When police and judges choose to not enforce victimless crime laws or invasive regulations, or choose to not prosecute and sentence people accused of victimless "crimes" or invasive regulations, then those police and judges who set innocent people free will be heroes, in my view. Would they be "breaking the law"? No. They would be upholding the true, moral rule of law.

But one thing I really wanted to cover here is America's war mentality, which is related to the aforementioned civil liberties matters.

Unfortunately, in 2012 it is considered "radical" to question government bureaucrats on so-called national security.

I really thought that, after Vietnam and 58,000 Americans killed for no good reason, the American people wouldn't stand for any more of such government criminality.

But no. Then came President George H.W. Bush, who had to invade Iraq in 1991. And then the Iraqi sanctions, 9/11 and the "War on Terror." To the elder Bush, in my view, the end of the Cold War meant a dismantling of the American foreign expansions (and a curbing of the voracious tax-feeding by the military-industrial-complex). The neocons and progressives couldn't stand for that.

But in practical terms, all these statists have done is provoke foreigners and make Americans less safe.

It's amazing the millions and millions of people over many generations who have been bamboozled and duped into supporting the wars that the U.S. government has gotten America into, and for no good reason.

Unfortunately, the masses tend to give the corrupt bureaucrats the benefit of the doubt with these wars.

So America is now a more primitive, politically correct and repressive society, thanks to the dumbing-down of generations of people by the government educrats. Grown adults now act like texting-obsessed, subservient TV sitcom characters who bow to the wishes of the most imbecilic, corrupt criminal types in Washington.
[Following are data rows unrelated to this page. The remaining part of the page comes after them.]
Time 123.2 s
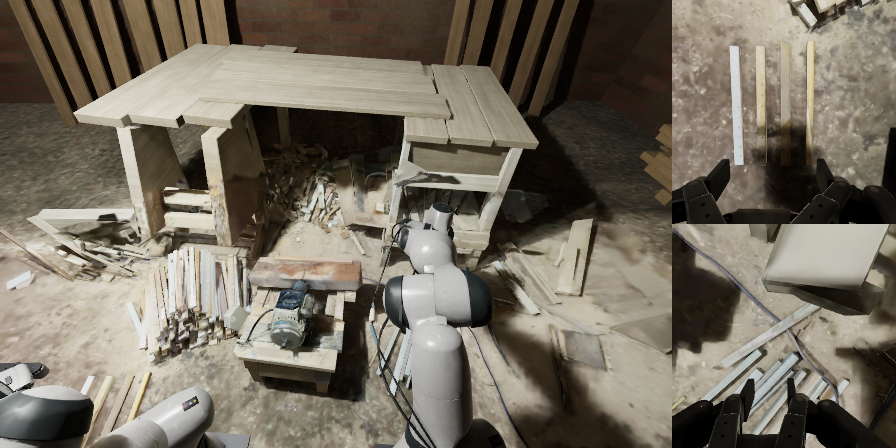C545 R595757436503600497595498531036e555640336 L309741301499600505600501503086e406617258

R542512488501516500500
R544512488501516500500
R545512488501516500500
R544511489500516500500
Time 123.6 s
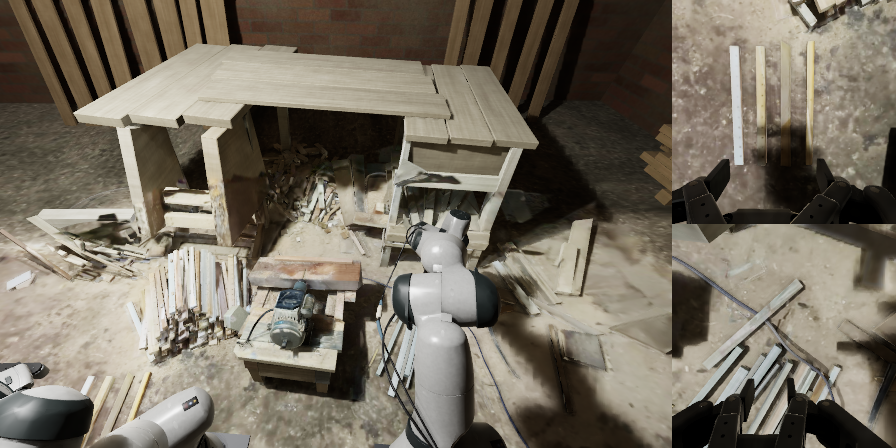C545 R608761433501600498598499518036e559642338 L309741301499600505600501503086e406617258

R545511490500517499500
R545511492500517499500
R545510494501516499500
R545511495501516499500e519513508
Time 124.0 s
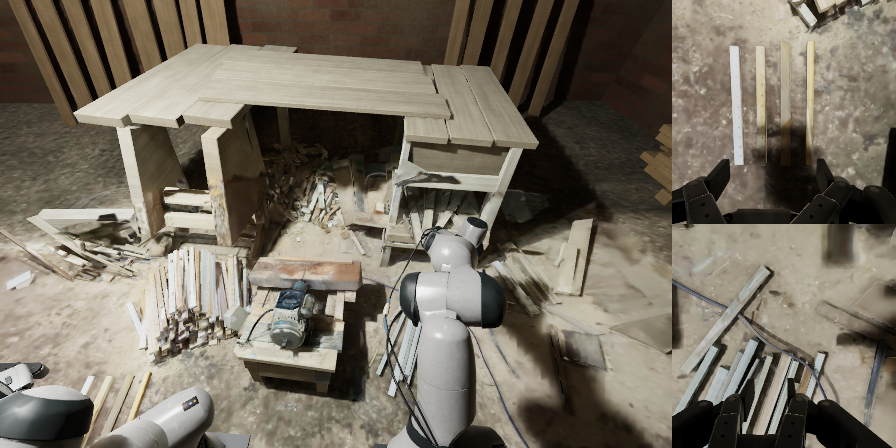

The dumbing-down is why we have U.S. senators who think that questioning the legitimacy of the "War on Terror" is "treasonous," or that someone who criticizes the war-buffoons in Washington is an "enemy combatant," or a "terrorist." It's sickening, and truly un-American, in my opinion.
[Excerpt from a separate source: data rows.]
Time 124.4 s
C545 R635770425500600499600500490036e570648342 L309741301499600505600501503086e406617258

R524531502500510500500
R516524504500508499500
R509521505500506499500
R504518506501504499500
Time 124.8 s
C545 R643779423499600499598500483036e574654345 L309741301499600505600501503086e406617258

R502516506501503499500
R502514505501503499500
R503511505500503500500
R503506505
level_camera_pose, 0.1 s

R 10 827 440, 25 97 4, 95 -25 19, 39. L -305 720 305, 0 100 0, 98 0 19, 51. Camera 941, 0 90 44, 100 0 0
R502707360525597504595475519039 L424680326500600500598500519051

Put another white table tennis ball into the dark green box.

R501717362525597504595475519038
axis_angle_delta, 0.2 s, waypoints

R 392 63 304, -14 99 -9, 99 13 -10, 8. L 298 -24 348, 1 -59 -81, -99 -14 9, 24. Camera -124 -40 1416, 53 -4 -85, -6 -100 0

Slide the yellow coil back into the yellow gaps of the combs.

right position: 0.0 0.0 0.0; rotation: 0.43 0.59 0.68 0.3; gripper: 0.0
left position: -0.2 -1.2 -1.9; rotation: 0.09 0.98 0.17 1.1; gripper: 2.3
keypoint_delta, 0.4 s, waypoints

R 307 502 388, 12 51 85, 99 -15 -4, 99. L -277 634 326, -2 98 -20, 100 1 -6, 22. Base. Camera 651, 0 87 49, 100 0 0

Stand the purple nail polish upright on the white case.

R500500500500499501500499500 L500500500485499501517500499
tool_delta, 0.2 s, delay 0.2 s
The government schools have maliciously expunged the critical thinking skills necessary to challenge the assertions of government buffoons, which is necessary in maintaining a civilized society.

Why do so many people now have no idea that all human beings have an inherent right to due process and presumption of innocence? (Hmmm. Could that be because of the government-controlled dumbing-down of education in America? I don't know, maybe.)
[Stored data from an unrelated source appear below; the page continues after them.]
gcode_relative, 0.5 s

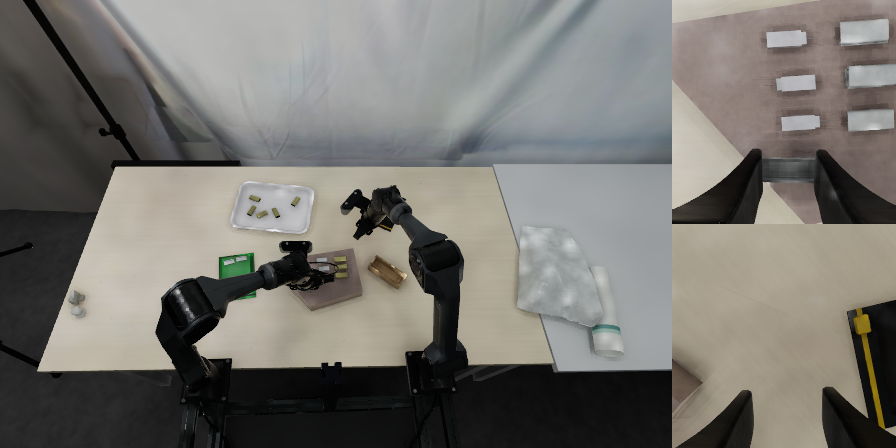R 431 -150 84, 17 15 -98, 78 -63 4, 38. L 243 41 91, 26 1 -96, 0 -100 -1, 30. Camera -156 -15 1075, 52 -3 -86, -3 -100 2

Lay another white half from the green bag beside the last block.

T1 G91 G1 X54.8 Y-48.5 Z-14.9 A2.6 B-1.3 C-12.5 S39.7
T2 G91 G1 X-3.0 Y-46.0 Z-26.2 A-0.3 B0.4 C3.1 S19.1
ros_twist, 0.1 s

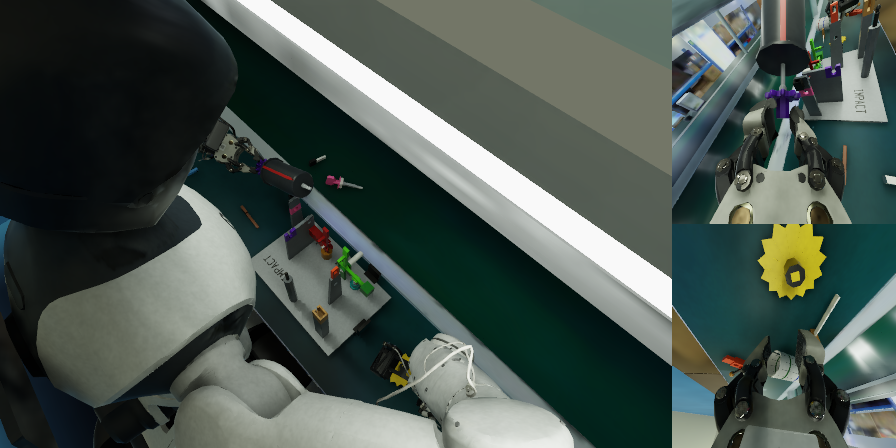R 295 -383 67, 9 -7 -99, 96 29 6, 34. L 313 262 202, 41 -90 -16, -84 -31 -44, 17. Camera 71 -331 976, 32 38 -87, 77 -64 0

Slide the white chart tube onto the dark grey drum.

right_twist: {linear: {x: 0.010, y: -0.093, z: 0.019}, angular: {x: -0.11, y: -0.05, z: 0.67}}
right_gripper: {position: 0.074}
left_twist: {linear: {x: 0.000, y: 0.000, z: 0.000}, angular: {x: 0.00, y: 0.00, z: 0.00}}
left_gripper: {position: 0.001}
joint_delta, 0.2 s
You see, if a government bureaucrat or military officer wants to accuse an individual of something, the accuser is morally, ethically and legally obligated to provide evidence against the accused.

Otherwise, we might as well let the Rulers and their minions just sweep up totally innocent people with no evidence against them and detain them indefinitely. (Oh, wait a minute, the Bush Administration already did that.) Or let the Rulers just murder people at will. (Hmmm. Obama is already doing that, too. Oh, well.)

Sadly, there are generations of people who are brainwashed into believing that "war is different," and therefore suspending civil liberties should be permitted. Well no, war is not "different," nor "exceptional."

As I wrote here, war is an artificial concept used by collectivists and statists to rationalize the commission of criminal acts of aggression against others and get away with it.

So the people such as the two Bush Presidents who started wars of aggression – they are the aggressors, and thus the criminals, when it comes Iraq twice and Afghanistan.

There is no just rationalization for a war of aggression, period.

And Obama's drones murdering innocent people day after day, it never seems to end, all this stuff, as America descends into Leviathan's totalitarian enslavement.

What those who really value freedom and peace need is not just more radicalism in America, but more rebelliousness, more nullification of government crimes and especially a mass withdrawal of support of the current system of government monopoly that gives some people artificial authority over others.

Of course, the real solutions – as radical as they may be – to society's current national ordeal of "fiscal cliff" and "terrorism" are decentralization and secession, and dissolving the United Soviet State of Amerika entirely.